Intersexuelle Menschen müssen mit ihrer Besonderheit und als Teil gesellschaftlicher Vielfalt Respekt und Unterstützung der Gesellschaft erfahren. Sie müssen vor medizinischen Fehlentwicklungen und Diskriminierung geschützt werden. Das sind zwei zentrale Aussagen im jetzt vorgelegten Bericht des Deutschen Ethikrates zur Situation von intersexuellen Menschen. Wenn das Geschlecht eines Menschen nicht eindeutig bestimmbar sei, hätten die Betroffenen ein Recht auf körperliche Unversehrtheit. Eine Entscheidung, ob und in welcher Weise medizinisch eingegriffen werde,   solle von den Betroffenen selbst gefällt werden. Damit wendet man sich gegen die heute noch übliche Praxis, unmittelbar nach Geburt das Geschlecht festzulegen, selbst wenn es nicht klar zu bestimmen ist.
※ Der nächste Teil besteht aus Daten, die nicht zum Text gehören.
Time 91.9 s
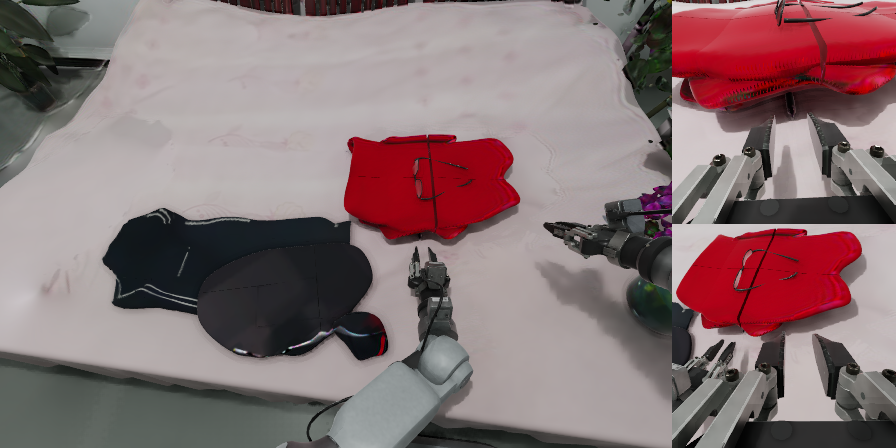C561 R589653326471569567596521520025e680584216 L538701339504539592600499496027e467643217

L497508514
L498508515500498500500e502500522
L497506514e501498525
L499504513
Im Personenstandsregister sollte es künftig möglich sein, neben „männlich“ und „weiblich“ auch „anderes“ als Geschlecht angeben zu können. Menschen mit dem Geschlechtseintrag „anderes“ sollte die eingetragene Lebenspartnerschaft ermöglicht werden.
Link: Stellungnahme des Deutschen Ethikrats zu Intersexualität (PDF via Internetseite des Ethikrats)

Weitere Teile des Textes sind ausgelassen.